Cisco Systems is putting the finishing touches on integrating its Jabber instant messaging assets into its WebEx Connect suite and will likely add a Twitter-like status update tool to that suite, a company official told eWEEK June 30.
Cisco WebEx Connect is a SAAS (software as a service) collaboration platform. The software, which Cisco hosts on its servers and sends through the cloud to users upon their request, lets workers all over the world view presentations at the same time while chatting via phone.
The application lets users send IMs to colleagues across companies; launch WebEx meetings from a Web chat; share documents and discussions in team wikis; and access applications through business widgets. For example, users can add a WebEx Connect plug-in to their Google iGoogle page to access their online meetings.
Later in summer or early fall 2009, Cisco will replace the existing AOL IM client back-end with the Jabber IM technology, said Alex Hadden-Boyd, director of marketing for the collaboration software group at Cisco. Cisco gained those software assets when it acquired Jabber in September 2008.
Adding a SAAS e-mail client to WebEx Connect is also in the works.

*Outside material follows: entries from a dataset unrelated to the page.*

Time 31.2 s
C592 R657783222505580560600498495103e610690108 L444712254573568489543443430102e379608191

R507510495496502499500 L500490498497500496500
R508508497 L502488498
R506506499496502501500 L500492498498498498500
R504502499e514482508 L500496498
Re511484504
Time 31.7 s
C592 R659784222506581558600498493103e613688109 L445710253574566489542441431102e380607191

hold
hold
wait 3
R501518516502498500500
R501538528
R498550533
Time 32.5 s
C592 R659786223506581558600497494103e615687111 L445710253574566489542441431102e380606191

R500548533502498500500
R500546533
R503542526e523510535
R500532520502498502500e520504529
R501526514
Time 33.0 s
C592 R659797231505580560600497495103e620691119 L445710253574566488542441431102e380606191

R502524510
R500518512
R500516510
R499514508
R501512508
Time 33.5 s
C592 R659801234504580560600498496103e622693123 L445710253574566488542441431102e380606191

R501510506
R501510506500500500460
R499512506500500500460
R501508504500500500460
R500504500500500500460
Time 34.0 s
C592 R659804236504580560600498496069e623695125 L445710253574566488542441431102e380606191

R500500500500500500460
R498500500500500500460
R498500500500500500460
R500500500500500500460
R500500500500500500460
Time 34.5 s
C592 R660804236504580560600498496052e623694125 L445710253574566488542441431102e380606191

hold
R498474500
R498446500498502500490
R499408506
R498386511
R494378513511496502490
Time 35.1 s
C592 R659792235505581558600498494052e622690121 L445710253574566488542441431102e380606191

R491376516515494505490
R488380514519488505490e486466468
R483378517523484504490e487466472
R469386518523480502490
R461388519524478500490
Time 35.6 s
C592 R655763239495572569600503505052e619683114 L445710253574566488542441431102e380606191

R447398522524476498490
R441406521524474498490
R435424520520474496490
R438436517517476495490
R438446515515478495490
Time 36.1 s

This technology comes from Cisco’s August 2008 purchase of PostPath, which makes e-mail and calendaring features that aim to compete with Microsoft’s Exchange e-mail server and Outlook e-mail client.
IM and e-mail tools are table-stakes communications applications in the online world, but Cisco is also weighing more modern tools, including a status update feature that would let team workers update each other in real time within the WebEx Connect framework. This tool would be similar to the popular Twitter microblog service.
Hadden-Boyd declined to say when this feature might come to fruition, adding that it “is definitely part of our long-term plans. We think it’s natural for us to go there.”
*Interestingly, Jabber is based on the XMPP (Extensible Messaging and Presence Protocol) communication protocol, which is what Twitter used to propel data across the Web before switching to HTTP.
Still, Cisco would be likely to build such a tool rather than acquire an enterprise microblogging startup such as Yammer, Socialcast or Present.ly (Cisco did use Present.ly to enable users at its recent Cisco Partner Summit to communicate).
Cisco to Compete with Microsoft, IBM, Google
Gartner analyst David Mario Smith told eWEEK Cisco is missing the social features enterprise workers have come to expect from collaboration suites, making a Twitter-like tool an important play. The company should also consider some form of content management functionality, Smith said.
Forrester Research analyst Rob Koplowitz said he believes social features are a foregone conclusion for Cisco: “As more social capabilities like communities and microblogs come online, Cisco will become even more competitive.”
E-mail, IM, presence, Web conferencing and wiki tools comprise the core of most of the collaboration software platforms today, so it is clear that Cisco intends WebEx Connect to be the beachhead in its attack on not only e-mail incumbents Microsoft and IBM, but also newer players such as Google. Google makes Google Apps, a SAAS suite of e-mail and other applications it hosts on its own servers.
Cisco Senior Vice President Doug Dennerline hinted at the Cisco Live conference June 30 that the company may develop a service that would allow business users to create documents they could draft and share through WebEx Connect, so it is clear Cisco is carefully considering this. Koplowitz added:
“Whether they invest in productivity applications or not, they are becoming more viable as a collaboration vendor. We have to remember that Cisco has proven to be quite good at integrating acquired technology and has the resources to either build or acquire to quickly fill gaps. Over the past year they have signaled that they are serious about competing in collaboration. “
Through all of this, Cisco has made a point of extending WebEx Connect to mobile devices for corporate road warriors who need to collaborate with colleagues and partners while roving from state to state or even country to country.
In January, Cisco enabled the Cisco WebEx Meeting Center collaboration application to run on Apple’s iPhone 3G smartphone and the iPod Touch. This feature has been upgraded to support the iPhone OS 3.0 and allows users to invite people to join a WebEx conference from their iPhones.
Cisco in July will also begin allowing users to attend WebEx meetings on 3G smartphone browsers, including RIM BlackBerrys, Nokia devices and Samsung BlackJacks.
Ultimately, Cisco’s collaboration enhancements show that Cisco is becoming an increasingly compelling alternative to the traditional players in the space, Koplowitz said.
Still, Smith said while Cisco may eventually build up a collaboration suite comparable to those of Microsoft or IBM in terms of technology firepower, it will lag behind those two “titans” in market share.